A meeting of Ribbonmen in 1851, as depicted in Trench's 1868 book Realities of Irish Life

ON THIS DAY: 17 JUNE 1871: The Westmeath Act and the unbroken resistance offered by secret Catholic societies against colonialism in Ireland.

The Protection of Life and Property Act in Certain Parts of Ireland was passed by the House of Commons in June 1871. It was also known as the ‘Westmeath Act’ as it came in response to an increase in “agrarian unrest” in that county and adjoining areas. It followed an extensive inquiry that had been published in March that year.


The legislation allowed for the “arrest and detention without trial of persons reasonably suspected of membership in a secret society.” Its specific target was an organisation known as the Ribbonmen which was particularly active in that part of Leinster and south Ulster.

The RIC Crime Branch files that were once held in Dublin Castle and are now available  in the National Archives, contain photographs of some of those detained from Westmeath. I looked at the files as part of research into the Irish Republican Brotherhood, which connection throws up some interesting findings.

The Westminster inquiry blamed the Ribbonmen for “outrages” that were executed in response to evictions. The Ribbon Societies had previously been associated with major incidents including  at Dolly’s Brae in County Down in July 1849 when Ribbonmen were prevented from defending local Catholics, dozens of whom were killed as reprisals. Ribbon societies were also central to the resistance to the paying of tithes to the Church of Ireland in the 1850s.


The connection with the Fenians is interesting as there was a similar link between the IRB and the local agrarian societies as there had been between the United Irishmen and what had been generically known as the Whiteboys and other local variants. James Stephens, like Thomas Russell and others in the 1790s, had travelled the country to recruit the agrarian resistance. Its members paid a terrible cost for that in the Terror of 1797 and 1798 but endured. Most seemed to have been sufficiently wary of the Fenian organisers in the 1860s to avoid a repeat.

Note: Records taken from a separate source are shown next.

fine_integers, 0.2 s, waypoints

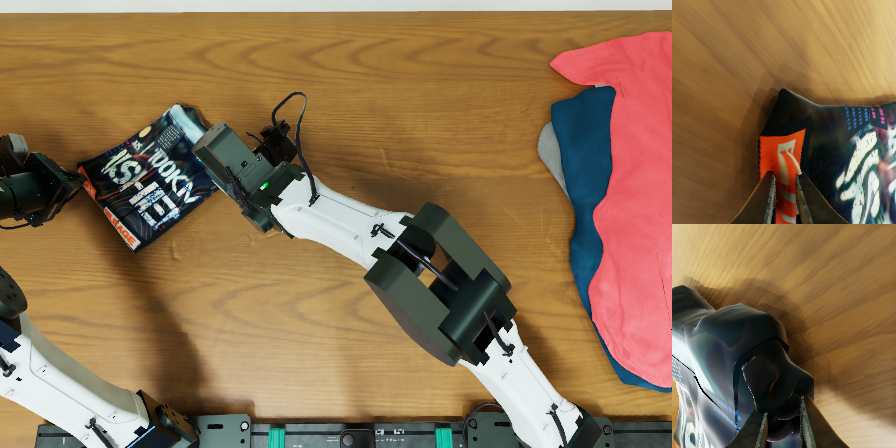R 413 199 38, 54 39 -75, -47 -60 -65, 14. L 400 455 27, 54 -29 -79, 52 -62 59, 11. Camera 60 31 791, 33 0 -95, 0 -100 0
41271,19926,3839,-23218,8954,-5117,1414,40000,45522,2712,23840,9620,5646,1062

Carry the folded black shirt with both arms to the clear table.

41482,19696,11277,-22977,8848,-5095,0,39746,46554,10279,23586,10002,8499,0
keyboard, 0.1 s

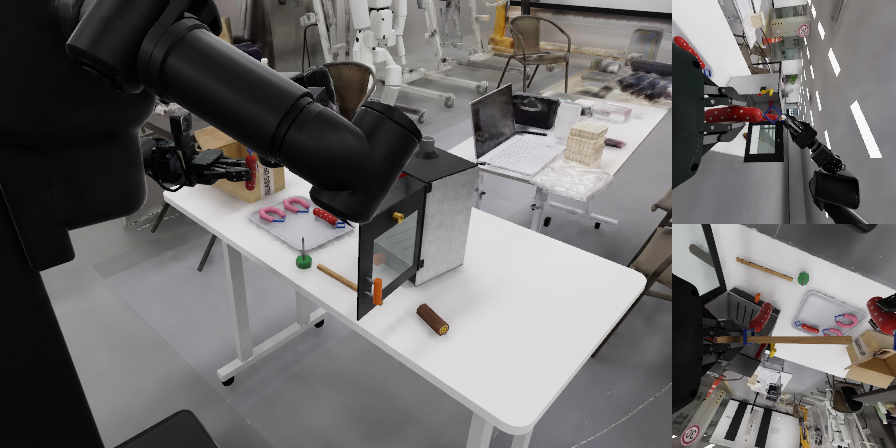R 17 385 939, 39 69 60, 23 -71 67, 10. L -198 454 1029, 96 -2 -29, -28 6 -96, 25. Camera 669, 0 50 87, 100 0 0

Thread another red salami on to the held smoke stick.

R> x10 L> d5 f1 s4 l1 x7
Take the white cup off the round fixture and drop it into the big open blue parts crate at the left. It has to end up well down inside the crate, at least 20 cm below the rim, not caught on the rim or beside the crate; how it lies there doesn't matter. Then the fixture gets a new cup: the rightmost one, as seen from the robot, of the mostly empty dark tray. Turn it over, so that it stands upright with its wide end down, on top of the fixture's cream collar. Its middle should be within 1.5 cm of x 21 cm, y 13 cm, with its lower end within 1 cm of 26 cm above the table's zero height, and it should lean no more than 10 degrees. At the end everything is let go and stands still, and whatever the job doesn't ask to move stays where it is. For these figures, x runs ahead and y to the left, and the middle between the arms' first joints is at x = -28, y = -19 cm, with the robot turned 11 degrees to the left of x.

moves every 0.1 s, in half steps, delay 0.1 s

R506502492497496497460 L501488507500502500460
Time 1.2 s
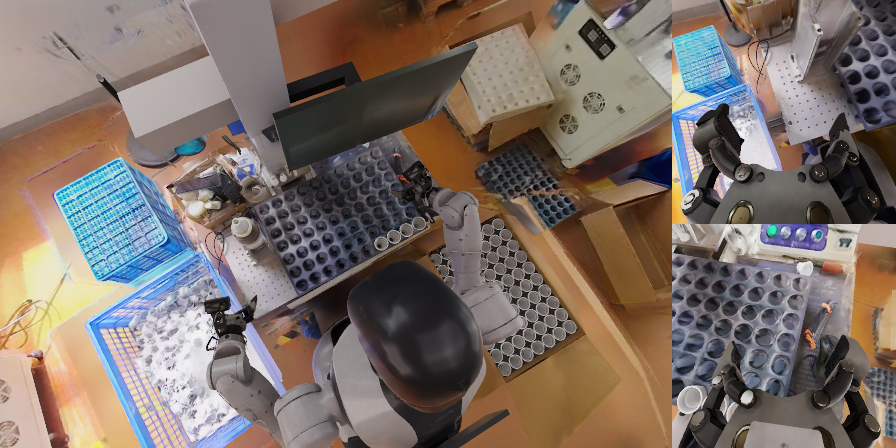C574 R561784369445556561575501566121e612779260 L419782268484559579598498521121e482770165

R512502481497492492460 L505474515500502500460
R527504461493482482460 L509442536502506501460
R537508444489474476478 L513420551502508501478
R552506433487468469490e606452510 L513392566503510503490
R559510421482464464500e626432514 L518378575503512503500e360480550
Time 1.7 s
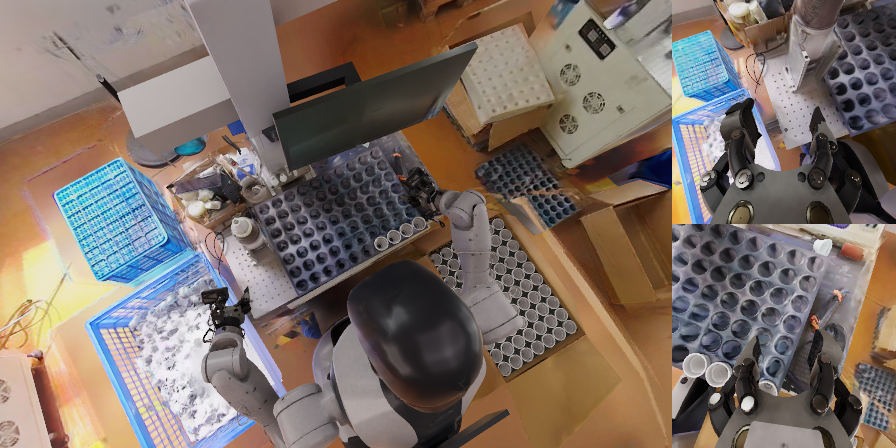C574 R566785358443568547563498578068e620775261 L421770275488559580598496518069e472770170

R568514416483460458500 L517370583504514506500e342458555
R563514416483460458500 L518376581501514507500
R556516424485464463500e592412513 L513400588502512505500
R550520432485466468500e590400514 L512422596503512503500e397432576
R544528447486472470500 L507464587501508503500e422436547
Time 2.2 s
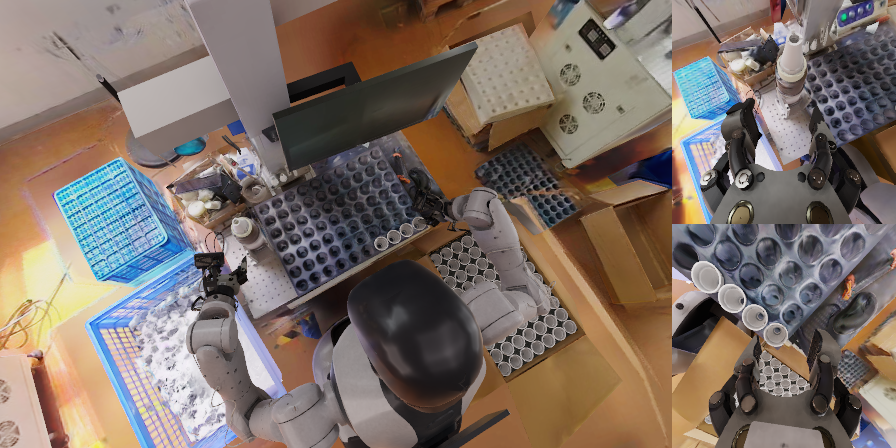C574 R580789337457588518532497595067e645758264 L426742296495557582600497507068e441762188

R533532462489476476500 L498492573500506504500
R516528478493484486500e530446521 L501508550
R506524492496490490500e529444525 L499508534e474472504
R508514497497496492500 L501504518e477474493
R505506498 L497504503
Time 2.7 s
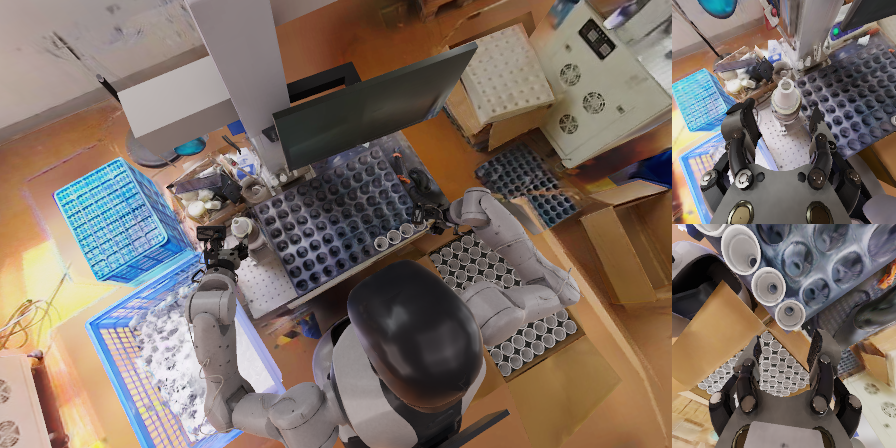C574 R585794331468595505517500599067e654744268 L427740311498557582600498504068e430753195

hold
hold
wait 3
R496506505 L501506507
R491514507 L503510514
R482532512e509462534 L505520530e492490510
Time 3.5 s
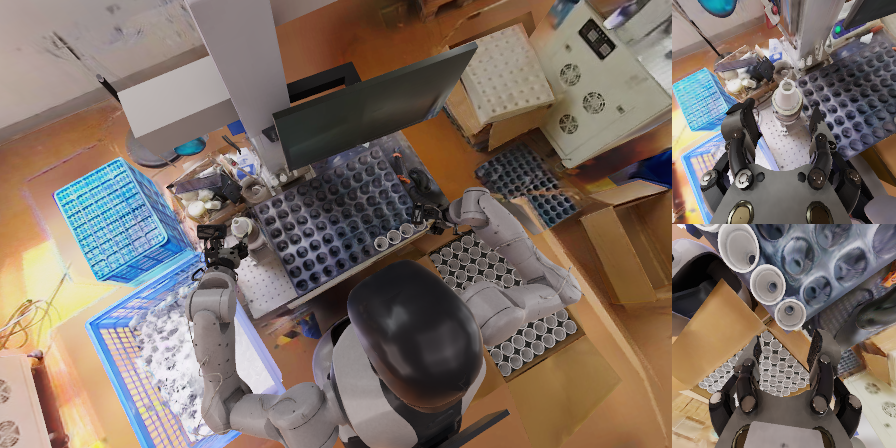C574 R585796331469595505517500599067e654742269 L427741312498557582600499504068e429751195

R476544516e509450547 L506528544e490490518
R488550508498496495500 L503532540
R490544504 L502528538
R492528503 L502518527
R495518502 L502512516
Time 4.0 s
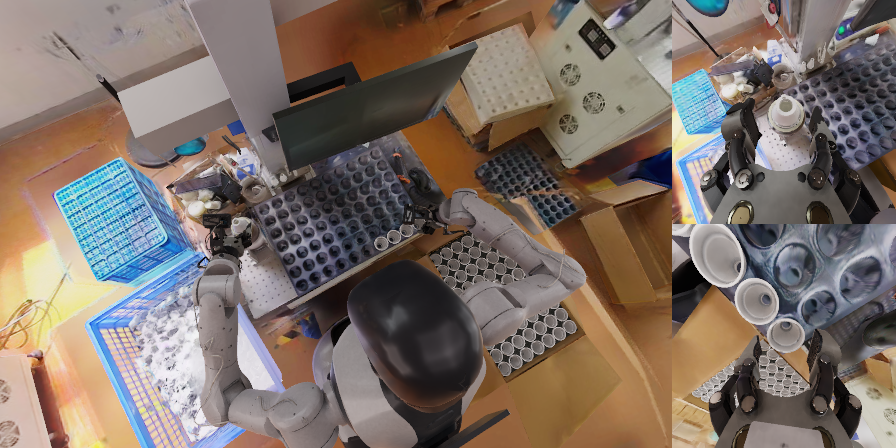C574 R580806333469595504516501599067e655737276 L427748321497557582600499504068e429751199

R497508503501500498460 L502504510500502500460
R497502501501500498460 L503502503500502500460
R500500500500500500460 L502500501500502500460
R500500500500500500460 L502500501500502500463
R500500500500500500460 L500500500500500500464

The fact is that the secret Catholic peasant societies were part of an unbroken resistance to colonialism and in particular to the land confiscations that long pre-dated and indeed survived the attempts by centralised republican organisations to incorporate them into unsuccessful poorly planned uprisings that were deeply compromised by informers at the highest levels of the United Irishmen and the IRB.

Land and the suppression of the mostly rural “native” population remained the key issue, regardless of whatever current ideological complexion was sought to be applied by the republicans. Indeed, a British Tory MP Thomas Charly speaking during the debate in the Westmeath Act summarised it all up succinctly when he declared: “The policy of the Government might be summed up in two words—”confiscation and coercion;” confiscation for the Irish Protestants, and coercion for the Irish Roman Catholics.”

The fact that the Act was directed against the Ribbonmen rather than the Fenians is indicative of the weakness of the IRB following the ham-fisted attempt to organise a Rising in 1867. Owen McGee’s book refers to the organisation still having a large amount of nominal members, but its lack of military efficacy, such as in supplying arms, meant that it had not much credibility with more militant rural or urban communities.

They did turn out, as did working class Catholics in Dublin and Cork, in large numbers in support of Amnesty for the Fenian prisoners, but more direct action was channelled through the more reliable and secure traditional societies. It was the Land War and the Land League that followed later in the 1870s and 1880s that again mobilised a national movement which brought the diverse elements including the Parnellite MPs together again.